A 14-year-old boy (height, 135 cm; weight, 26 kg) with Moebius syndrome was scheduled to undergo surgery to remove a mandibular cyst under general anesthesia. The mandibular cyst was a dentigerous cyst developed around an impacted canine. The patient was diagnosed with Moebius syndrome at the age of 7 years based on clinical symptoms, including facial paralysis, dysphagia, and incomplete quadriplegia since birth. Cerebral nerve palsy affected his trigeminal (V), facial (VII), glossopharyngeal (IX), vagus (X), and hypoglossal nerves (XII). It was difficult for him to walk and maintain a sitting position owing to decreased muscle strength in his extremities. He also had a severe intellectual disability; therefore, he needed assistance with all activities of daily living.
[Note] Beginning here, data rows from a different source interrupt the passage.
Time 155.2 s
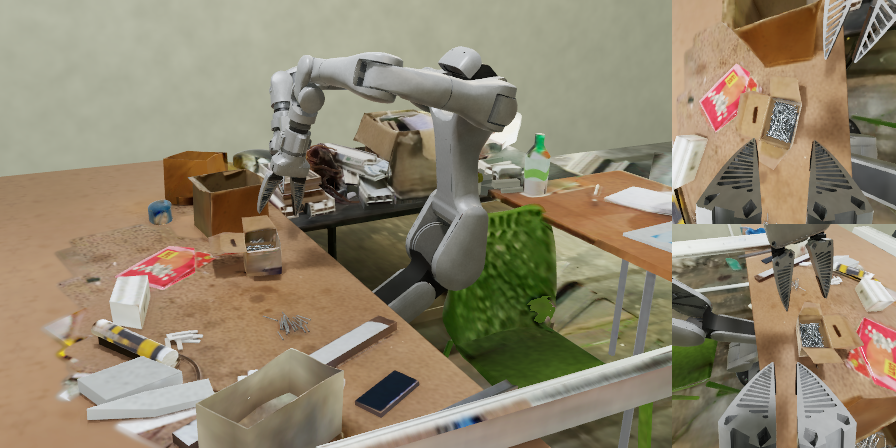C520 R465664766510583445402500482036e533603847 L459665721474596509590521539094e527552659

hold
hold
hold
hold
He was intellectually impaired but was able to follow instructions such as making a peace sign to the camera, allowing the measurement of blood pressure, opening his mouth wide, and allowing the collection of blood samples (with physical restraint). However, he was incapable of engaging in meaningful verbal communication. He underwent gastrostomy at the age of one for lack of oral intake caused by dysphagia arising from cerebral nerve palsy. He often experienced aspiration pneumonia and was hospitalized for it at least once a year. He had a history of epilepsy but had not experienced epileptic seizures for more than 2 years at the time of admission. He was on carbamazepine, pranlukast hydrate, L-carbocisteine, cetirizine hydrochloride, and a combination of sodium/potassium/magnesium.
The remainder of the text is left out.